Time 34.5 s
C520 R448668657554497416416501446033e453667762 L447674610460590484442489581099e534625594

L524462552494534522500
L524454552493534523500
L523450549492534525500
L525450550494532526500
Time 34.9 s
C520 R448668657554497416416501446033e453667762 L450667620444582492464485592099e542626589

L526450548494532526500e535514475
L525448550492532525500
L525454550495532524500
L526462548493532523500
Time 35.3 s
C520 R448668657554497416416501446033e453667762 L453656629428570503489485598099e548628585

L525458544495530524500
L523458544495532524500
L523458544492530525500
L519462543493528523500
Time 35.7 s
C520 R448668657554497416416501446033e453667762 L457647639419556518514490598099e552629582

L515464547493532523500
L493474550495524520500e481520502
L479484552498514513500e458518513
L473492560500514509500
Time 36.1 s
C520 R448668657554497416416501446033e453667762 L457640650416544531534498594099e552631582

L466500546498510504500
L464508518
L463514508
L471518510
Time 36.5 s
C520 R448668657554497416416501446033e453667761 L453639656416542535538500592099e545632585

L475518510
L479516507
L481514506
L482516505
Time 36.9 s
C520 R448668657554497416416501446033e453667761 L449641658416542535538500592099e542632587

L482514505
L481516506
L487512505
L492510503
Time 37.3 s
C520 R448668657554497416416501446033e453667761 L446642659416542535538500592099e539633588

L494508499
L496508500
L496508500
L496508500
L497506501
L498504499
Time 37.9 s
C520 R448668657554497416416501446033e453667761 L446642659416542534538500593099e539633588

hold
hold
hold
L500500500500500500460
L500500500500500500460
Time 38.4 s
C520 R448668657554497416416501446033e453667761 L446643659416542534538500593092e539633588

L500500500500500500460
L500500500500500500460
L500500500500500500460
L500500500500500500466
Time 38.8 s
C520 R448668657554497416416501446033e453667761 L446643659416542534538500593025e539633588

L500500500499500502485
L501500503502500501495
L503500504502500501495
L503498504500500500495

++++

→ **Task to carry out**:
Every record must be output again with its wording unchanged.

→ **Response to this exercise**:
Time 34.5 s
C520 R448668657554497416416501446033e453667762 L447674610460590484442489581099e534625594

L524462552494534522500
L524454552493534523500
L523450549492534525500
L525450550494532526500
Time 34.9 s
C520 R448668657554497416416501446033e453667762 L450667620444582492464485592099e542626589

L526450548494532526500e535514475
L525448550492532525500
L525454550495532524500
L526462548493532523500
Time 35.3 s
C520 R448668657554497416416501446033e453667762 L453656629428570503489485598099e548628585

L525458544495530524500
L523458544495532524500
L523458544492530525500
L519462543493528523500
Time 35.7 s
C520 R448668657554497416416501446033e453667762 L457647639419556518514490598099e552629582

L515464547493532523500
L493474550495524520500e481520502
L479484552498514513500e458518513
L473492560500514509500
Time 36.1 s
C520 R448668657554497416416501446033e453667762 L457640650416544531534498594099e552631582

L466500546498510504500
L464508518
L463514508
L471518510
Time 36.5 s
C520 R448668657554497416416501446033e453667761 L453639656416542535538500592099e545632585

L475518510
L479516507
L481514506
L482516505
Time 36.9 s
C520 R448668657554497416416501446033e453667761 L449641658416542535538500592099e542632587

L482514505
L481516506
L487512505
L492510503
Time 37.3 s
C520 R448668657554497416416501446033e453667761 L446642659416542535538500592099e539633588

L494508499
L496508500
L496508500
L496508500
L497506501
L498504499
Time 37.9 s
C520 R448668657554497416416501446033e453667761 L446642659416542534538500593099e539633588

hold
hold
hold
L500500500500500500460
L500500500500500500460
Time 38.4 s
C520 R448668657554497416416501446033e453667761 L446643659416542534538500593092e539633588

L500500500500500500460
L500500500500500500460
L500500500500500500460
L500500500500500500466
Time 38.8 s
C520 R448668657554497416416501446033e453667761 L446643659416542534538500593025e539633588

L500500500499500502485
L501500503502500501495
L503500504502500501495
L503498504500500500495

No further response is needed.